Quantum Simulation of the Sachdev-Ye-Kitaev Model by Asymmetric Qubitization

TL;DR

This paper presents a highly efficient quantum simulation method for the Sachdev-Ye-Kitaev model, achieving significant improvements in gate complexity and precision over previous algorithms by using a novel asymmetric qubitization technique.

Contribution

Introduces an asymmetric qubitization approach for simulating the SYK model with exponential improvements in efficiency and precision compared to prior methods.

Findings

Achieves gate complexity of O(N^{7/2} t + N^{5/2} t polylog(N/ε))

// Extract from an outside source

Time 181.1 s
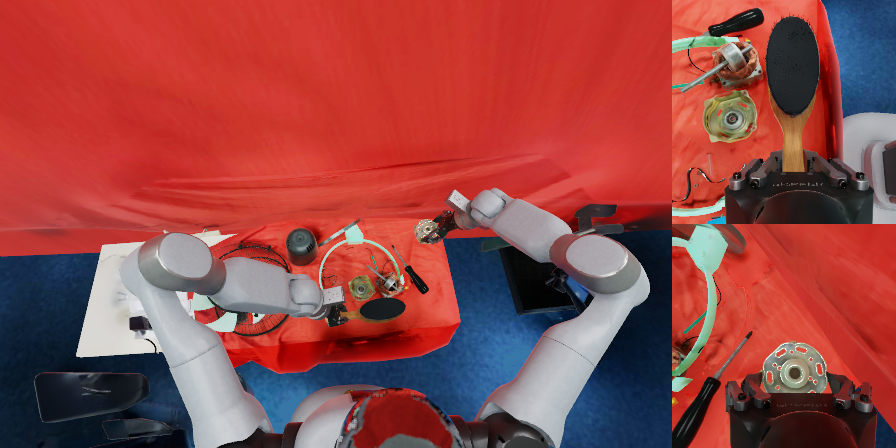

Provides exponential improvement in 1/ε over previous algorithms

Demonstrates efficient encoding of Hamiltonian using asymmetric projections

Abstract

We show that one can quantum simulate the dynamics of a Sachdev-Ye-Kitaev model with $N$ Majorana modes for time $t$ to precision $\epsilon$ with gate complexity $O(N^{7/2} t + N^{5/2} t \,{\rm polylog}(N/ \epsilon))$. In addition to scaling sublinearly in the number of Hamiltonian terms, this gate complexity represents an exponential improvement in $1/\epsilon$ and large polynomial improvement in $N$ and $t$ over prior state-of-the-art algorithms which scale as $O(N^{10} t^2 / \epsilon)$. Our approach involves a variant of the qubitization technique in which we encode the Hamiltonian $H$ as an asymmetric projection of a signal oracle $U$ onto two different signal states prepared by state oracles, $A\left\vert{0}\right\rangle \mapsto \left\vert{A}\right\rangle$ and $B \left\vert{0}\right\rangle \mapsto \left\vert{B}\right\rangle$, such that $H = \left\langle{B}\right\vert U\left\vert{A}\right\rangle$. Our strategy for applying this method to the Sachdev-Ye-Kitaev model involves realizing $B$ using only Hadamard gates and realizing $A$ as a random quantum circuit.